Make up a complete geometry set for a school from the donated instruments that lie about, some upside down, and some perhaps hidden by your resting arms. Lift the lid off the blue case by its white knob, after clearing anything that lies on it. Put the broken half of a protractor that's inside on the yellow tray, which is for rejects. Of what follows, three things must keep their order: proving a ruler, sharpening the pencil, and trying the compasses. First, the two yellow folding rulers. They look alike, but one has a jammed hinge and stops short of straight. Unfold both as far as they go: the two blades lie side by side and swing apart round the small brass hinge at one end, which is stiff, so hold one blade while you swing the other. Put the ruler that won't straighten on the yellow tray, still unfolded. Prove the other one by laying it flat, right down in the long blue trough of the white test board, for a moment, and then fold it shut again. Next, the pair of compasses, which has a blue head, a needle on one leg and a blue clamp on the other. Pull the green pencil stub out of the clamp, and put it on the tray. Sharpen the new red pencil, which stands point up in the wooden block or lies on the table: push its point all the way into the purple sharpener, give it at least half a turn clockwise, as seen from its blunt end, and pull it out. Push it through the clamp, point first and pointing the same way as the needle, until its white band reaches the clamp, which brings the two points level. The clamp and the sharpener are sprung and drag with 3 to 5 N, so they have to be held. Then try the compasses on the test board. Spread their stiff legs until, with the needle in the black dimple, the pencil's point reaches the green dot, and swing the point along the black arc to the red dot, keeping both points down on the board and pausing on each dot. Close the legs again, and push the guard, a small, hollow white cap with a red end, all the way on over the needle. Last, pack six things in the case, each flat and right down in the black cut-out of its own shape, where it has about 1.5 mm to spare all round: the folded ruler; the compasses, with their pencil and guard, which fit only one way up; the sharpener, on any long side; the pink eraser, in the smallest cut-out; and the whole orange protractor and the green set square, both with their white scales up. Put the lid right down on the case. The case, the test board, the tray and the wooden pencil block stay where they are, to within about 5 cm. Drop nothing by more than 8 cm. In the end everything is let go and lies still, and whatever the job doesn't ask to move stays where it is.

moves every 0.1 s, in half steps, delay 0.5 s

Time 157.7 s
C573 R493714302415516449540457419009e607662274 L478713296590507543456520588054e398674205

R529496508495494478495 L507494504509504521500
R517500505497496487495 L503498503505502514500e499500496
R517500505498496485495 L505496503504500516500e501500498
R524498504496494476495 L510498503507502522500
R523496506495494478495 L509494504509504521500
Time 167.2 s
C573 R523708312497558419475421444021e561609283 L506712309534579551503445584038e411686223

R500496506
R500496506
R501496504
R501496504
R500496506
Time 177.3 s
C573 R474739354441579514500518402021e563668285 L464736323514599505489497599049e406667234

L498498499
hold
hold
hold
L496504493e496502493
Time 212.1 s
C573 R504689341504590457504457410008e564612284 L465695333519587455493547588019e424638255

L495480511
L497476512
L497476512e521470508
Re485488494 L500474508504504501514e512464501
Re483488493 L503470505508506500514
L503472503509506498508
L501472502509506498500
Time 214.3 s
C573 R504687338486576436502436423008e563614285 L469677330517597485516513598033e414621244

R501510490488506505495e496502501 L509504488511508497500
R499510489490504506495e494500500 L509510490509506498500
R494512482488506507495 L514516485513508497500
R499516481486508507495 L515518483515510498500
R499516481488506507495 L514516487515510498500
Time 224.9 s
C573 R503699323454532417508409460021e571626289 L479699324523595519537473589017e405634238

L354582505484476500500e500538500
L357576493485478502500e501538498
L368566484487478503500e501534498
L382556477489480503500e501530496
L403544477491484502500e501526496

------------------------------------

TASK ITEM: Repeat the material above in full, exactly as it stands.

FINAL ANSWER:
Make up a complete geometry set for a school from the donated instruments that lie about, some upside down, and some perhaps hidden by your resting arms. Lift the lid off the blue case by its white knob, after clearing anything that lies on it. Put the broken half of a protractor that's inside on the yellow tray, which is for rejects. Of what follows, three things must keep their order: proving a ruler, sharpening the pencil, and trying the compasses. First, the two yellow folding rulers. They look alike, but one has a jammed hinge and stops short of straight. Unfold both as far as they go: the two blades lie side by side and swing apart round the small brass hinge at one end, which is stiff, so hold one blade while you swing the other. Put the ruler that won't straighten on the yellow tray, still unfolded. Prove the other one by laying it flat, right down in the long blue trough of the white test board, for a moment, and then fold it shut again. Next, the pair of compasses, which has a blue head, a needle on one leg and a blue clamp on the other. Pull the green pencil stub out of the clamp, and put it on the tray. Sharpen the new red pencil, which stands point up in the wooden block or lies on the table: push its point all the way into the purple sharpener, give it at least half a turn clockwise, as seen from its blunt end, and pull it out. Push it through the clamp, point first and pointing the same way as the needle, until its white band reaches the clamp, which brings the two points level. The clamp and the sharpener are sprung and drag with 3 to 5 N, so they have to be held. Then try the compasses on the test board. Spread their stiff legs until, with the needle in the black dimple, the pencil's point reaches the green dot, and swing the point along the black arc to the red dot, keeping both points down on the board and pausing on each dot. Close the legs again, and push the guard, a small, hollow white cap with a red end, all the way on over the needle. Last, pack six things in the case, each flat and right down in the black cut-out of its own shape, where it has about 1.5 mm to spare all round: the folded ruler; the compasses, with their pencil and guard, which fit only one way up; the sharpener, on any long side; the pink eraser, in the smallest cut-out; and the whole orange protractor and the green set square, both with their white scales up. Put the lid right down on the case. The case, the test board, the tray and the wooden pencil block stay where they are, to within about 5 cm. Drop nothing by more than 8 cm. In the end everything is let go and lies still, and whatever the job doesn't ask to move stays where it is.

moves every 0.1 s, in half steps, delay 0.5 s

Time 157.7 s
C573 R493714302415516449540457419009e607662274 L478713296590507543456520588054e398674205

R529496508495494478495 L507494504509504521500
R517500505497496487495 L503498503505502514500e499500496
R517500505498496485495 L505496503504500516500e501500498
R524498504496494476495 L510498503507502522500
R523496506495494478495 L509494504509504521500
Time 167.2 s
C573 R523708312497558419475421444021e561609283 L506712309534579551503445584038e411686223

R500496506
R500496506
R501496504
R501496504
R500496506
Time 177.3 s
C573 R474739354441579514500518402021e563668285 L464736323514599505489497599049e406667234

L498498499
hold
hold
hold
L496504493e496502493
Time 212.1 s
C573 R504689341504590457504457410008e564612284 L465695333519587455493547588019e424638255

L495480511
L497476512
L497476512e521470508
Re485488494 L500474508504504501514e512464501
Re483488493 L503470505508506500514
L503472503509506498508
L501472502509506498500
Time 214.3 s
C573 R504687338486576436502436423008e563614285 L469677330517597485516513598033e414621244

R501510490488506505495e496502501 L509504488511508497500
R499510489490504506495e494500500 L509510490509506498500
R494512482488506507495 L514516485513508497500
R499516481486508507495 L515518483515510498500
R499516481488506507495 L514516487515510498500
Time 224.9 s
C573 R503699323454532417508409460021e571626289 L479699324523595519537473589017e405634238

L354582505484476500500e500538500
L357576493485478502500e501538498
L368566484487478503500e501534498
L382556477489480503500e501530496
L403544477491484502500e501526496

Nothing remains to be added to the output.